HNSW vs IVFFLAT in pgvector: I Benchmarked Both, Here's What Actually Matters

📅 May 1, 2026
HNSW vs IVFFLAT in pgvector: I Benchmarked Both, Here's What Actually Matters
👁 ... views

I wrote about pgvector last month. The article got more questions than I expected, and 80% of them boiled down to one thing: “Which index should I use — IVFFLAT or HNSW?”

It’s the right question. The pgvector docs describe both, but they don’t tell you what happens when you’re at 2 AM with a slow query and 500K embeddings. I’ve now run both in production and benchmarked them side by side. Here’s what I learned.

The Tradeoff in One Sentence

IVFFLAT is faster to build, uses less memory, and trades recall for speed. HNSW is slower to build, uses more memory, and gives you higher recall with better latency on small-to-medium datasets. Neither is universally better — they optimize for different things.

If you’re impatient, here’s my rule of thumb: use IVFFLAT for static datasets over 200K rows, HNSW for everything else, especially if your data changes frequently. But if you want the actual numbers and the reasoning, keep reading.

How IVFFLAT Actually Works

IVFFLAT stands for Inverted File with Flat lists. It’s an approximate nearest neighbor algorithm that clusters your vectors into lists groups, then only searches the closest clusters to your query vector.

CREATE INDEX ON documents
USING ivfflat (embedding vector_cosine_ops)
WITH (lists = 100);

The lists parameter controls the clustering granularity. The official guidance says lists = rows / 1000. For my 500K-row test set, that’s lists = 500.

Here’s what actually happens during a query:

  1. Your query vector gets compared against each list’s centroid
  2. The closest probes lists are selected (default: 1)
  3. Only vectors in those lists are scanned — sequentially
  4. Results are sorted and returned

The speed comes from skipping most of your data. The accuracy loss comes from the same thing — if the “right” answer lives in a cluster you didn’t probe, you’ll miss it.

-- Increase probes for better recall at the cost of speed
SET ivfflat.probes = 10;

-- Now only 10 out of 500 lists are scanned (2% of data)
-- vs default 1 list (0.2%)
SELECT title FROM documents
ORDER BY embedding <=> '[0.1, 0.2, ...]'
LIMIT 10;

The catch with IVFFLAT: the index quality depends entirely on having data before you build it.
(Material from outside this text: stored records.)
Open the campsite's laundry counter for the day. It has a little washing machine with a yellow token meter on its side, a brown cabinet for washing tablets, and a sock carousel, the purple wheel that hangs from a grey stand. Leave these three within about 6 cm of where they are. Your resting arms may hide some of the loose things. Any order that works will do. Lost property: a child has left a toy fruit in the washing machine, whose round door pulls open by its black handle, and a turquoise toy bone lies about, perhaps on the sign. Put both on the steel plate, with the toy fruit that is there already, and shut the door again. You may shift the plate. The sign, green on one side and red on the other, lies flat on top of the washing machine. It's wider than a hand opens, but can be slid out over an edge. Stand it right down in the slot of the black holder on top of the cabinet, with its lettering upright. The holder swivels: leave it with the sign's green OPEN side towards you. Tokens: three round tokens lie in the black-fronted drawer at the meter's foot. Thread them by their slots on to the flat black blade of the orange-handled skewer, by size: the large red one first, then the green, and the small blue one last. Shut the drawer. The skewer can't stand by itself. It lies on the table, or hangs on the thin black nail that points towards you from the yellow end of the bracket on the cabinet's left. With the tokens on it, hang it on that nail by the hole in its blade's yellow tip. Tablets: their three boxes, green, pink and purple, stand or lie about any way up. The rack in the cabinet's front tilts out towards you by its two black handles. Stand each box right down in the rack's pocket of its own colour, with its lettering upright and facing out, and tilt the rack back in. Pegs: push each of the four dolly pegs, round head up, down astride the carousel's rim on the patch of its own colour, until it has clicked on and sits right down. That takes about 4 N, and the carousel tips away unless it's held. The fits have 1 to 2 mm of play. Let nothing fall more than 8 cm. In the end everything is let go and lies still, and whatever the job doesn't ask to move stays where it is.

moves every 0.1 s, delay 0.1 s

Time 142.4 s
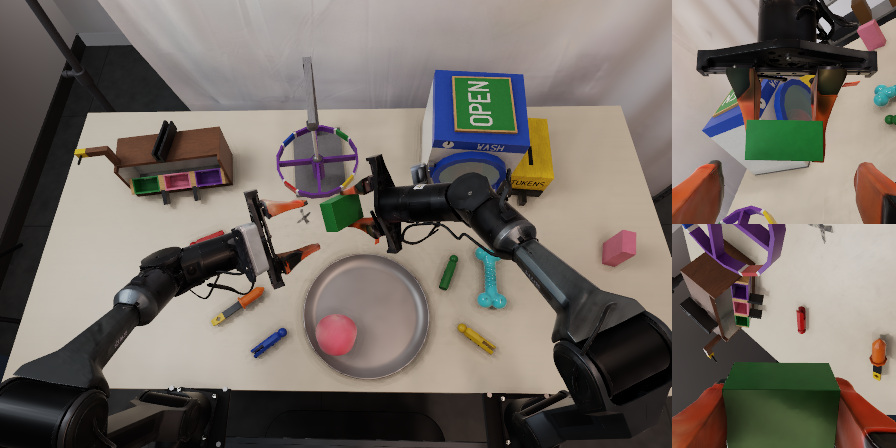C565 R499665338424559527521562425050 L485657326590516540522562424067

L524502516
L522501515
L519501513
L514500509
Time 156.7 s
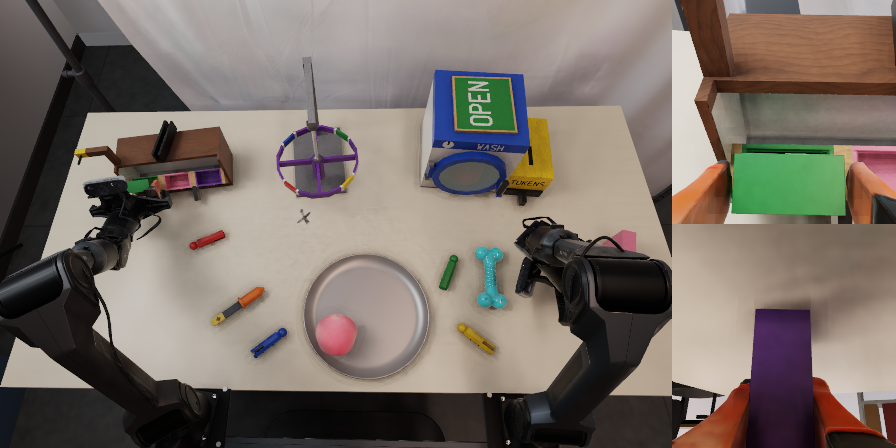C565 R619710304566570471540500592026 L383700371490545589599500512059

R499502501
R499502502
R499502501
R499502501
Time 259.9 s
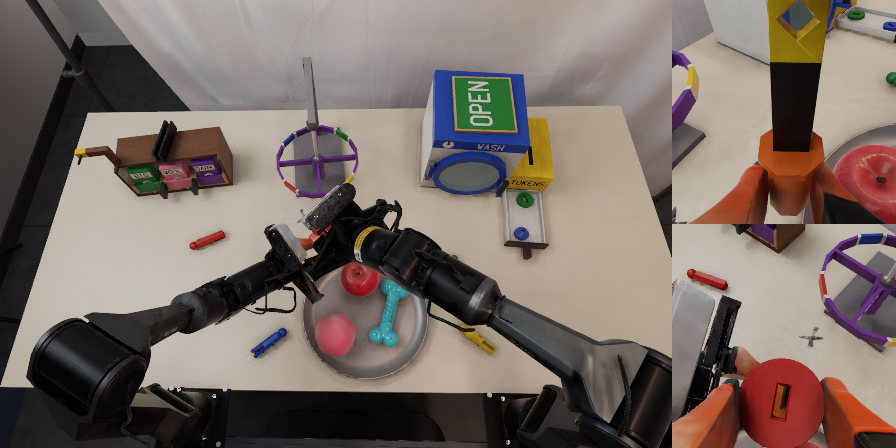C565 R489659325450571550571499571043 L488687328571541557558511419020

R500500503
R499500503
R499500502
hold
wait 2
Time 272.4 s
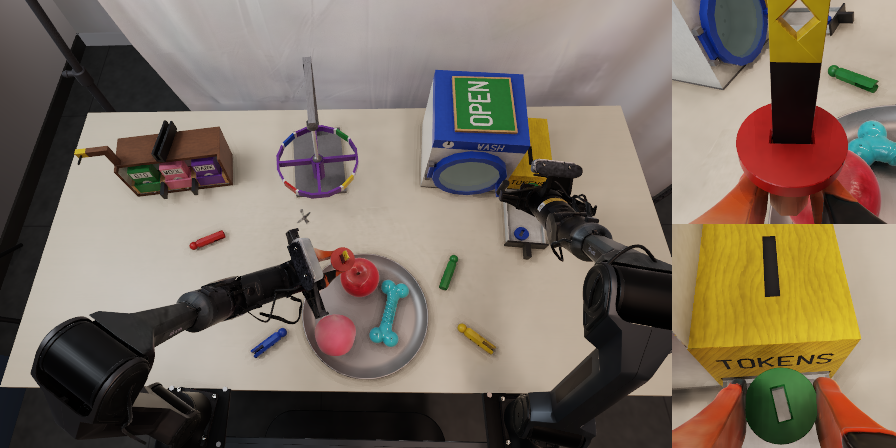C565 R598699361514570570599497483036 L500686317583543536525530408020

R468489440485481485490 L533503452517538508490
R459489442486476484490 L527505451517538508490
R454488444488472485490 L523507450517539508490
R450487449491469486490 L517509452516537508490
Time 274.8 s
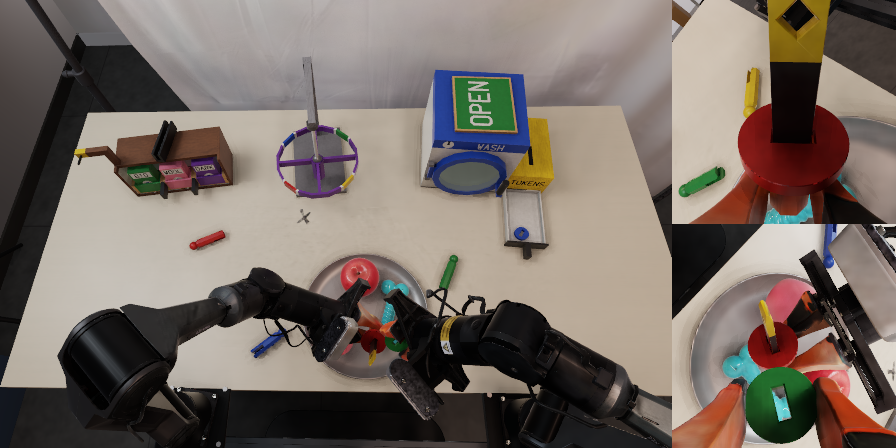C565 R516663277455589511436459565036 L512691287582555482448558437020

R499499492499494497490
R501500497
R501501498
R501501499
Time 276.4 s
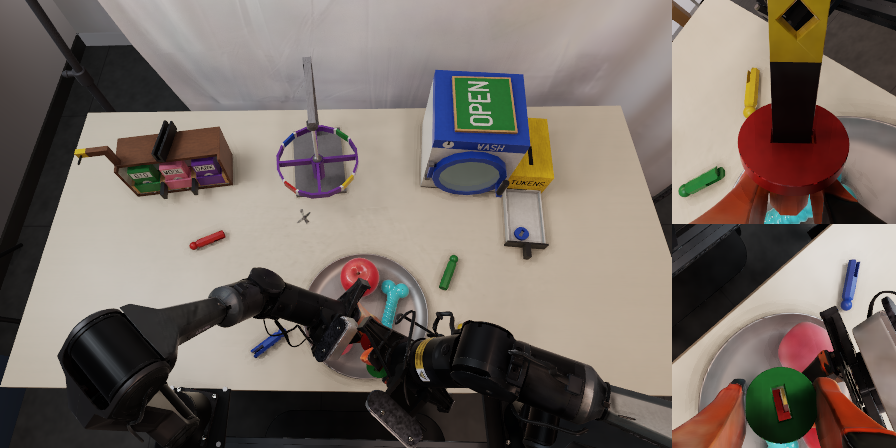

If you create the index on an empty table and then insert 500K rows, the index is useless — all your vectors land in one or two clusters. You need to rebuild it periodically as data grows.

-- Rebuild the index after significant data changes
REINDEX INDEX documents_embedding_idx;

How HNSW Actually Works

HNSW stands for Hierarchical Navigable Small World. It builds a multi-layered graph where vectors are nodes, and edges connect similar vectors. The top layers have sparse connections for fast long-distance jumps; the bottom layers have dense connections for precise local search.

CREATE INDEX ON documents
USING hnsw (embedding vector_cosine_ops)
WITH (m = 16, ef_construction = 64);

Two parameters matter:

  • m — maximum connections per node. Default 16. Higher = better recall, more memory. I’ve never needed to change this.
  • ef_construction — the size of the dynamic candidate list during index building. Default 64. Higher = better index quality, slower build. I bumped it to 128 for my 500K dataset and saw a noticeable recall improvement.

During queries, HNSW uses a separate parameter:

SET hnsw.ef_search = 40;

-- Default is 16. I use 40 for production search.
-- Going above 100 rarely helps and costs latency.
SELECT title FROM documents
ORDER BY embedding <=> '[0.1, 0.2, ...]'
LIMIT 10;

The HNSW advantage over IVFFLAT: it handles streaming inserts gracefully. New vectors get wired into the graph without needing a full rebuild. If your dataset grows continuously — user embeddings, daily document ingestion, whatever — HNSW saves you from periodic REINDEX operations.

The Benchmarks: Real Numbers

HNSW vs IVFFLAT benchmark comparison - build time, latency, recall, and memory metrics

I tested both on the same dataset: 500K embeddings (384 dimensions, from all-MiniLM-L6-v2), running PostgreSQL 16 on a 4-core machine with 16GB RAM. All times are averages over 100 queries with warm cache.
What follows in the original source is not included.